未完成のティラミス

そのとき「次の料理にあわせてこちらを」と声をかけてきたのは、見慣れた顔の内田圭太だった。

圭太は、ピシッとクリーニングから帰ってきたばかりの真っ白いシャツを着て、爽やかな笑顔を見せていた。ワインボトルを抱く手は、シェフとは違うけれど、大切な料理を届ける清潔で美しい手をしていた。
その笑顔も、まるでシチリアの太陽を浴びたような明るさと清々しさ。
コン・ブリオにふさわしいスタッフ…と思った瞬間だった。

「あれ、智香さん?!」

圭太は目を丸くし、休憩時のモードの口調になって、驚いている様子が表情に、そして動揺している様子が指先までも含めた全身に現れていた。

「す、すみません!雰囲気が全然違ったんで驚いちゃって!」

智香は思わず呆れたような顔を浮かべてしまった。
正直というか、素直というか、なんというか。

先ほどまでの上質な雰囲気が崩れていく。それでも、ある意味正しいリアクションでもあった。智香自身も中身なんか変わらなくて、ただただ見かけだけかっこつけているだけなのだ。
招待でもしてもらわなければ一流レストランのディナーなど行けない。金額とかそういうことだけでなく、分不相応というやつ。

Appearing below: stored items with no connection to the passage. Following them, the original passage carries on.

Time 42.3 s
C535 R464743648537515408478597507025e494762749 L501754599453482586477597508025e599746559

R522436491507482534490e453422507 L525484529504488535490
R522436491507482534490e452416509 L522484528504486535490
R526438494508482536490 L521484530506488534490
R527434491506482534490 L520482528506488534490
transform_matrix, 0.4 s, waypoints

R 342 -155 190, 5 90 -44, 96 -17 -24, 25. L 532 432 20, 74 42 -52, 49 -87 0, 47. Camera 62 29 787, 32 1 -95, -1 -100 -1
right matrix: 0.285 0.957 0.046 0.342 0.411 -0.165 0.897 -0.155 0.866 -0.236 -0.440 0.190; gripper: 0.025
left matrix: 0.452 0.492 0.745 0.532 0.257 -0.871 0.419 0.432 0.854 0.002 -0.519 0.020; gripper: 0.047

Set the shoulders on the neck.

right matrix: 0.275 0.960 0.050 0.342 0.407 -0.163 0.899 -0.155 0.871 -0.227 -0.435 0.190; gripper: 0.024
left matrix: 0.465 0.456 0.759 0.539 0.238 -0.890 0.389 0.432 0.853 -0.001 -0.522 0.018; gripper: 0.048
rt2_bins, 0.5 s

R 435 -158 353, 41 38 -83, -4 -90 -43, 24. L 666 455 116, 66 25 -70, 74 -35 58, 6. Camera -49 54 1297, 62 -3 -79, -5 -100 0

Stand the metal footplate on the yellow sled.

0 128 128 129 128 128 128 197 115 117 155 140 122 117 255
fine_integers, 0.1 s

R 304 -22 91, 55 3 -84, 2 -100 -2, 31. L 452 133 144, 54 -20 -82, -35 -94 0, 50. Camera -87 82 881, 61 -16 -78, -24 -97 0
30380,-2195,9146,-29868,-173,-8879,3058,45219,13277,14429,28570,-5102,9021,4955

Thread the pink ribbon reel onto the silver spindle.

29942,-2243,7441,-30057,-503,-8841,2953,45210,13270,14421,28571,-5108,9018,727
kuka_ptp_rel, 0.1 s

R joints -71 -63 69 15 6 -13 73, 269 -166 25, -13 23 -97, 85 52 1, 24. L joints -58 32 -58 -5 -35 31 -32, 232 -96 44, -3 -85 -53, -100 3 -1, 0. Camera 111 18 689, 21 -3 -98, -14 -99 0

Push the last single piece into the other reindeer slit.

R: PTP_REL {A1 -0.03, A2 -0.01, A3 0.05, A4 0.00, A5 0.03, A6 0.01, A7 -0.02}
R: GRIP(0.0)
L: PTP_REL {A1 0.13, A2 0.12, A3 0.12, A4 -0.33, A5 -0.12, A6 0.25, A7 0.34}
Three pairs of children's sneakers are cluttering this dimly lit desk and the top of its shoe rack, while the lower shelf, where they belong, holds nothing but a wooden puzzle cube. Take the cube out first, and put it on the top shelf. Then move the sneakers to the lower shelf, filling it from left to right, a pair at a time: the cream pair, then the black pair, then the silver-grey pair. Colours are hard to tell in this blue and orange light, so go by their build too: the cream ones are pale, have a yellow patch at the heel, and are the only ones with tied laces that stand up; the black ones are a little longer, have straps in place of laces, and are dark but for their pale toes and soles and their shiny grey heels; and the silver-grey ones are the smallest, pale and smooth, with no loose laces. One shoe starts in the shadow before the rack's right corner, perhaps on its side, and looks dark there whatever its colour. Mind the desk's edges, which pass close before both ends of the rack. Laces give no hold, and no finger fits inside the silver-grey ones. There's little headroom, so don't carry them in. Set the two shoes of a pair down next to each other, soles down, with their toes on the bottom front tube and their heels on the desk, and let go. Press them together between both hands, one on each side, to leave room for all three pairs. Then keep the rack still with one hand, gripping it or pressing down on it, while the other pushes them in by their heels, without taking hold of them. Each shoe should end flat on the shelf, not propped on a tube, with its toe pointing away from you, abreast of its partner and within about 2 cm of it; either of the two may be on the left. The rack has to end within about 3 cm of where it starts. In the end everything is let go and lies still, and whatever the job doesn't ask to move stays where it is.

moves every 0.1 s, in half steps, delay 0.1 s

ふと智香が見ると、グラスには大人びた口紅の赤い色が跡をつけていた。きっと唇の色が薄くなったぶん、今の自分は少し幼い顔になっているだろう。
そんな智香の心情など何も気づいていない圭太はワインを注ぎながら言った。

「あの、変って意味じゃないですよ!すごく、ええと、すごくいい感じです!ごゆっくりお楽しみください!」

そうして彼はやや騒がしい足取りで厨房のほうに去って行った。ワイングラスには、なみなみと注がれた澄んだ黄金色の液体がまだ揺れていた。
その一口目を味わっていると、プリモピアットを右手に持ちながら少し笑って現れたのはオーナーシェフだった。

「ようこそ、コン・ブリオへ」
「石崎シェフ!今夜はお招きいただきありがとうございます!」

元気よく挨拶する智香にシェフが笑った。

「あのあとは、ゆっくり休めたかい?」
「はい!賄いの時間を狙ったんですけど、寝すぎちゃって。すみません、ディナータイムにおじゃましてしまいました」
「いや、仕事中には味わえないものもたくさんあるだろうから、楽しんで行って。ワインも好きなだけどうぞ」

そう言って、石崎シェフがテーブルに置いて行った旬の鮭ときのこを使ったパスタを口に運ぶ。オイルのコクのある味わいは、先ほど圭太が注いでくれたシャルドネと相性のよい1品だった。料理にあわせて選んで注いでくれた一杯のグラスワイン。智香の手元でたゆたう淡いゴールドの液体が店内のあたたかいライトで柔らかく光っていた。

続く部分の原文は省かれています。